他凑近了些,压低声音说,“不过,这些毕竟是敏感货,咱们小打小闹的,还是别碰为好。你要是想做点买卖,我倒是有个路子,既能赚到钱,又不用担风险,还能跟供销社搭上边,光明正大!”
“啥路子?刘哥您快说说!”魏秋生立刻追问,他知道,这才是刘富贵真正想告诉他的。
刘富贵看了看门口,确定没人,这才又凑近了些,神秘兮兮地说:“收购农副产品。”
“农副产品?”
“对,就是鸡蛋、兔皮、药材这些东西。”刘富贵解释道,“说白了就是供销社里计划外代购代销,到时候给你打上个代购代销的试点,只要你有门路,能收到货,供销社就敢收!而且价格公道,不会亏待你!你把货送到供销社,他们给你开收据,钱货两清,多省心!”
魏秋生眼睛一亮。
收购农副产品,这确实是个好路子!
既合法,又能赚钱,最重要的是,有供销社这个大靠山,不用担心销路,也不用再象鬼市那样提心吊胆!这简直就是为他量身定做的!
“刘哥,那这个收购,有啥讲究吗?比如对货的质量、数量有没有要求?”魏秋生问道。
“讲究倒是没有,不过你得先证明自己有货源,而且货要好,供销社不收次品,更不收来路不明的东西。”刘富贵弹了弹烟灰,提醒道,“而且,你得有稳定的货源,不能三天打鱼两天晒网,供销社那边可是要走量的。”
“这个您放心,我有办法。”
听到这话,魏秋生心里已经做了初步的计划,只要能搭上供销社这条线,他就能把整个村子,甚至整个公社的农副产品都集成起来。
就在这时,服务员端着菜上来了。
一盘红亮亮的海椒炒肉,一盘青椒土豆丝,油光发亮,香气扑鼻,还有两碗冒着热气的白米饭。

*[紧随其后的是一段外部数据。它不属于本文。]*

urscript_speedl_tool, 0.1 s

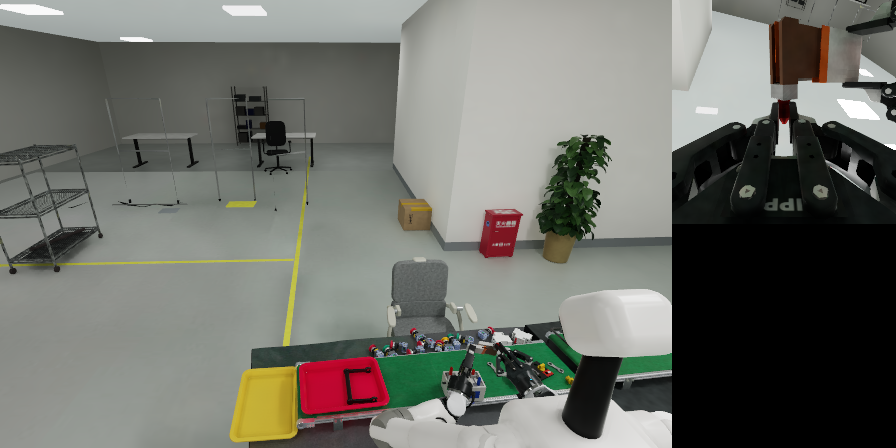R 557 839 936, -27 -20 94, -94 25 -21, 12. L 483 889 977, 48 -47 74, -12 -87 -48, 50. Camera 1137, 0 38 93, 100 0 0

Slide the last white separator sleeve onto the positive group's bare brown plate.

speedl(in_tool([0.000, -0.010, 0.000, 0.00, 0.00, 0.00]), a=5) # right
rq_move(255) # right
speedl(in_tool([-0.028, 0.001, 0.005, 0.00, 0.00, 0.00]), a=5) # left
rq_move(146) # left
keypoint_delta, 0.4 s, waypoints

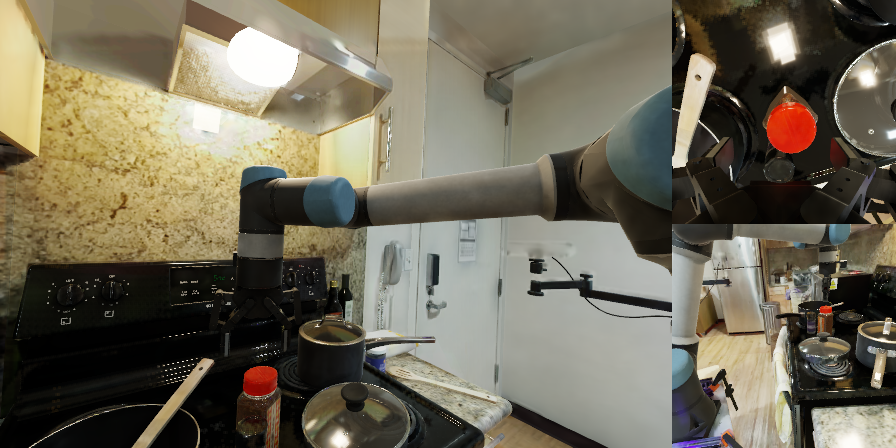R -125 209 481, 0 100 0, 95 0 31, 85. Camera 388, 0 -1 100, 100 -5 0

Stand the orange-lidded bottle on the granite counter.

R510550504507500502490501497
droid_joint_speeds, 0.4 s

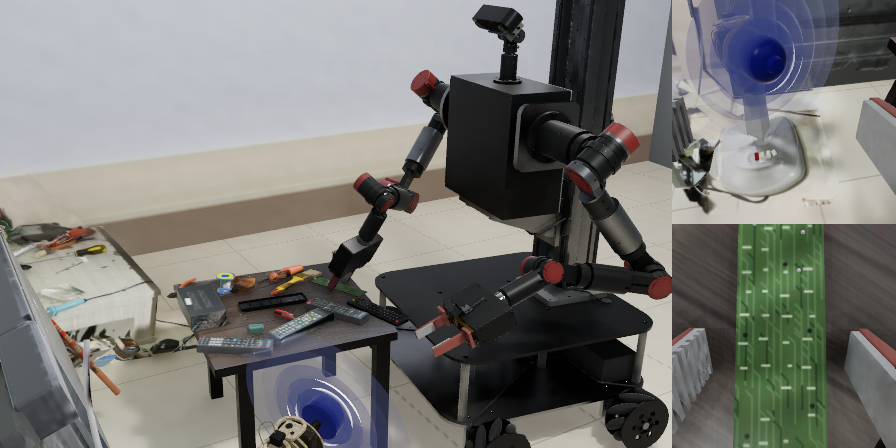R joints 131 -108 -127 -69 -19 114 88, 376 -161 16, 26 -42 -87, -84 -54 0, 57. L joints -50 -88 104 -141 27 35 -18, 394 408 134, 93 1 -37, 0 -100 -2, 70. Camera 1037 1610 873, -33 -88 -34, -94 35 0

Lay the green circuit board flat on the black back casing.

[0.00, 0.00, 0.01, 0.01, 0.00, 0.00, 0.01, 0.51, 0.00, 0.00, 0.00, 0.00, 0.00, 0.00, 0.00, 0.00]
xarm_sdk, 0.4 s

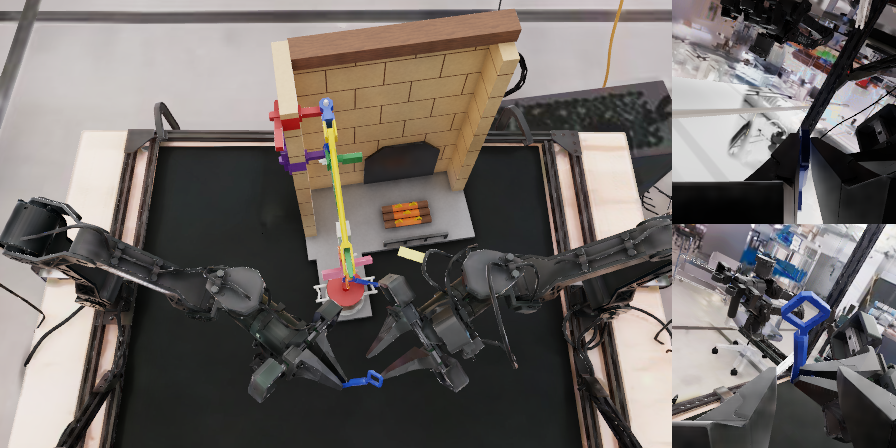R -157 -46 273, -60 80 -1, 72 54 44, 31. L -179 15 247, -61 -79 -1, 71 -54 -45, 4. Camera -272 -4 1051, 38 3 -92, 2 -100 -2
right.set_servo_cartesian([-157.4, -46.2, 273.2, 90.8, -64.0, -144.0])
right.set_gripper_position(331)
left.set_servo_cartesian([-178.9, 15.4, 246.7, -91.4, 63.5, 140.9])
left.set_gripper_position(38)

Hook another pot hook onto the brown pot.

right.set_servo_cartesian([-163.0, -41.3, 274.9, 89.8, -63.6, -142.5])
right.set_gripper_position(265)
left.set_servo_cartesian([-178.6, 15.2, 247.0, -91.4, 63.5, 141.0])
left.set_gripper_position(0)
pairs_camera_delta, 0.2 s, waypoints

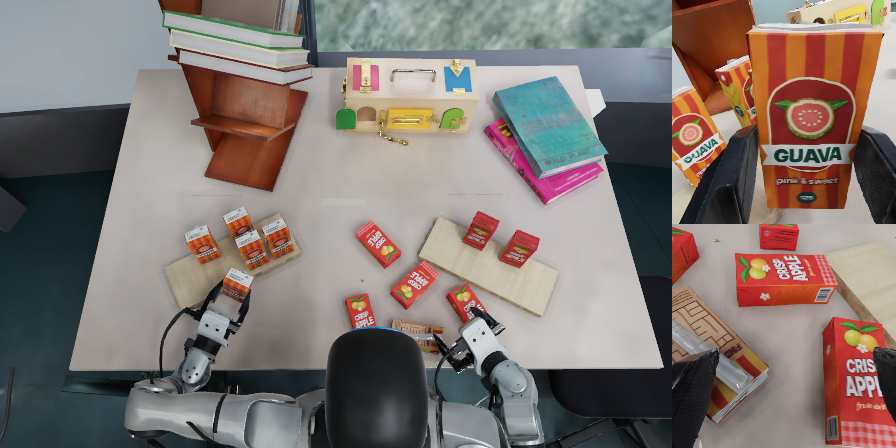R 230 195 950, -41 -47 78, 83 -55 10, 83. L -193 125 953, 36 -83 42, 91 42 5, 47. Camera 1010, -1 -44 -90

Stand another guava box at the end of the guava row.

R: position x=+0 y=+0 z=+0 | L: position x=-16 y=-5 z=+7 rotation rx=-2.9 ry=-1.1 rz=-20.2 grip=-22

“来,秋生兄弟,咱们边吃边聊!这海椒炒肉可是咱们聚贤楼的招牌菜,一般人可吃不着!”刘富贵招呼道,脸上堆满了笑容。
魏秋生夹起一块肉放进嘴里浅尝,肥而不腻,香气四溢。
肉的味道很好,但他心里已经乐开了花,心思早就不在吃饭上了,而是在盘算着接下来的计划。
两人边吃边聊,包厢内的气氛越来越热络。